Notably, Kevin was given an additional six months to regain custody of Mackenzie. His contacts with his daughter remained inconsistent in quantity and quality. Eventually, the district court ruled that the Department could end its reunification efforts, including visitation. The last time Kevin visited his daughter was in September 2004.

We are cognizant of Kevin’s testimony disputing the Department’s version of events. Kevin specifically noted that there were times he could not reach the Department’s social worker to arrange visitation. The district court discounted his testimony, stating:

The father’s testimony both at this hearing and the permanency hearing is not very convincing. I don’t know — almost every question he’s asked, he wasn’t sure of an answer. He wasn’t sure what somebody said. He wasn’t sure who said it. He wasn’t sure what visits he had.
And I tend to think he was not purposely being evasive. I would be more tending to believe that this may be a disability and perhaps it relates to the disability he’s drawing social security for. But his ability to relate facts, remember dates, this is a case where I think the credibility of the witness is very important. I hope the record properly shows that I have given great weight to that. I just find it hard to believe that a parent who wants a child back can’t make any contact with anyone to set up visitations. Any determined parent would go out of their way. But just to say I made a phone call every day, nobody answered, that’s not an excuse. When you’re determined, you can get these things done.

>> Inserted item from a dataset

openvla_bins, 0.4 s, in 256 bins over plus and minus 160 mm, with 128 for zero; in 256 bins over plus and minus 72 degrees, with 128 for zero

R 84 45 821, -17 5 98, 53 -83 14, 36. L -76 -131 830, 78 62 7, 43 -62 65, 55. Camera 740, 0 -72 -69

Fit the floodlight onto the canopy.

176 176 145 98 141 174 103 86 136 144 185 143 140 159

(Emphasis added). We give weight to this detailed adverse credibility finding. Iowa R. App. P. 6.14(6)(g).

We agree with the district court that the State proved an absence of significant and meaningful contact between Kevin and Mackenzie. We also agree that termination of his parental rights to Mackenzie is in the child’s best interest. The remaining issues raised by Kevin are either subsumed within our analysis above, unnecessary to decide, or without merit.

AFFIRMED.

Huitink, J., concurs; Sackett, C.J., dissents.

SACKETT, C.J. (dissenting)

I dissent.

I would reverse. There is not clear and convincing evidence supporting termination.